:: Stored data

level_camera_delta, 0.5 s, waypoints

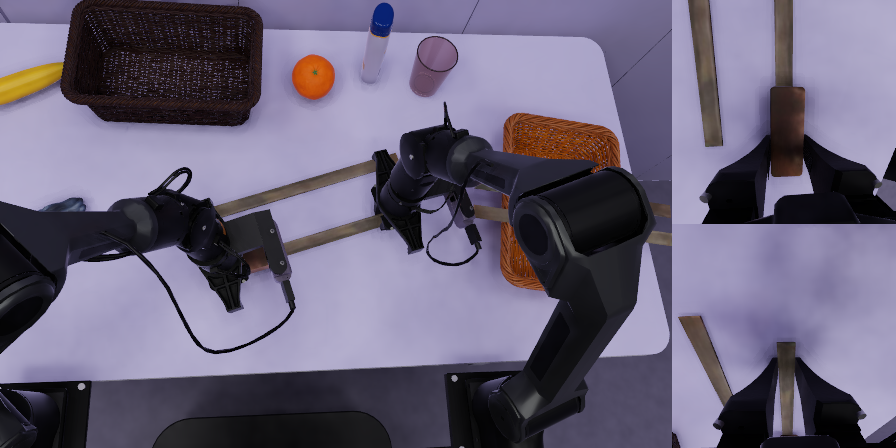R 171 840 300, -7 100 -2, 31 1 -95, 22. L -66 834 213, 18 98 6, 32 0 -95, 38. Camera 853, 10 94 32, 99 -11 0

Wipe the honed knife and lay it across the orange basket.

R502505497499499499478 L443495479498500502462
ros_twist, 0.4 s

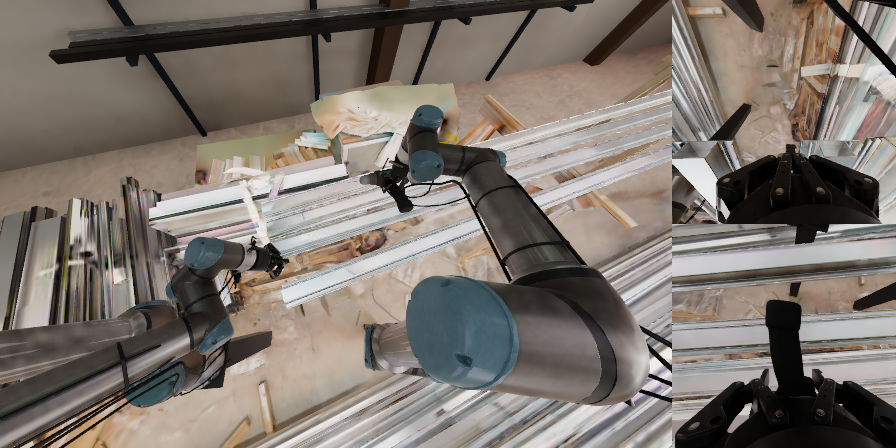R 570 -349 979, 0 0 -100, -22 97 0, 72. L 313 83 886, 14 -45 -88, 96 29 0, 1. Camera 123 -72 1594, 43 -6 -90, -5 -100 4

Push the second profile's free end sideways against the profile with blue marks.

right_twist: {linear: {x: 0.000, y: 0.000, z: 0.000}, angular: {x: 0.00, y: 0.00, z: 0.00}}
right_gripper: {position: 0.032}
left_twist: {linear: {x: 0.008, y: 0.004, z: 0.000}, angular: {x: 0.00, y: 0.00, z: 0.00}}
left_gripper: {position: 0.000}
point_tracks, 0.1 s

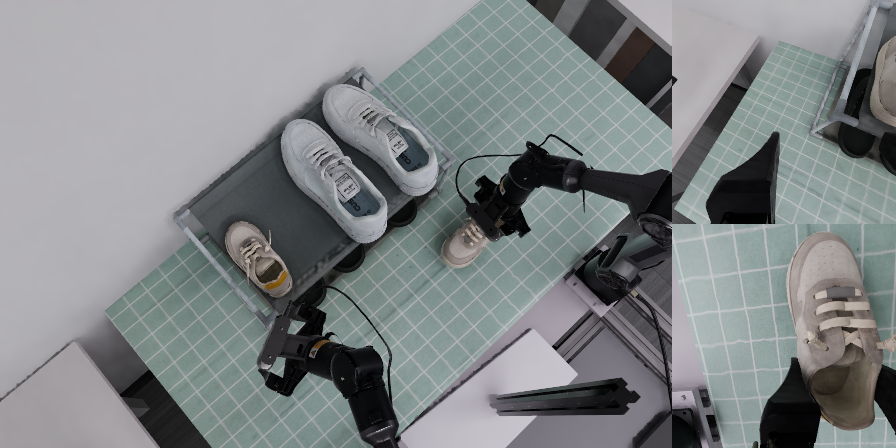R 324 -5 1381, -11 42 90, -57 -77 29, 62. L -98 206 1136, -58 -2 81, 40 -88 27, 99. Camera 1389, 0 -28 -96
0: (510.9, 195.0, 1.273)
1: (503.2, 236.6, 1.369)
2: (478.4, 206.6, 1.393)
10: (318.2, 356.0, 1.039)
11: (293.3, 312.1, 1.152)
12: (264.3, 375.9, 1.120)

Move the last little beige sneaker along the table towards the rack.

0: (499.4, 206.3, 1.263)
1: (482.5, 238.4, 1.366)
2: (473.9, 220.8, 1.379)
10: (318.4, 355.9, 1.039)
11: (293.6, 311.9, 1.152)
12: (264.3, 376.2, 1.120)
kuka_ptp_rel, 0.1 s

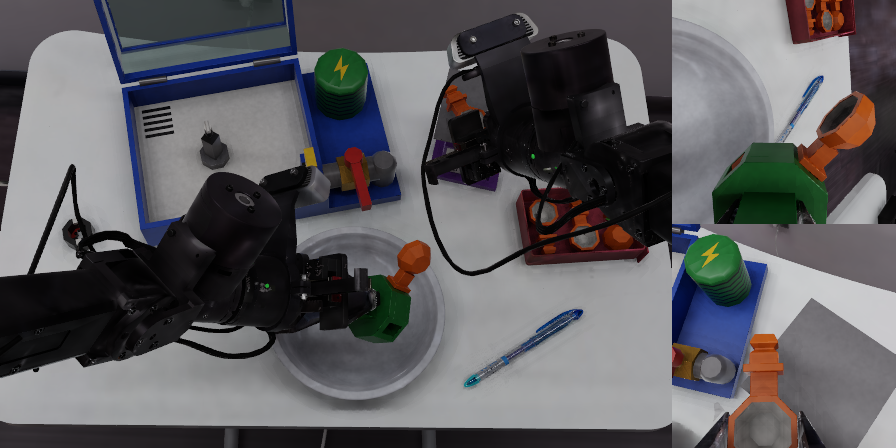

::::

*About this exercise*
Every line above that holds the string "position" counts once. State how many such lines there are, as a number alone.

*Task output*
2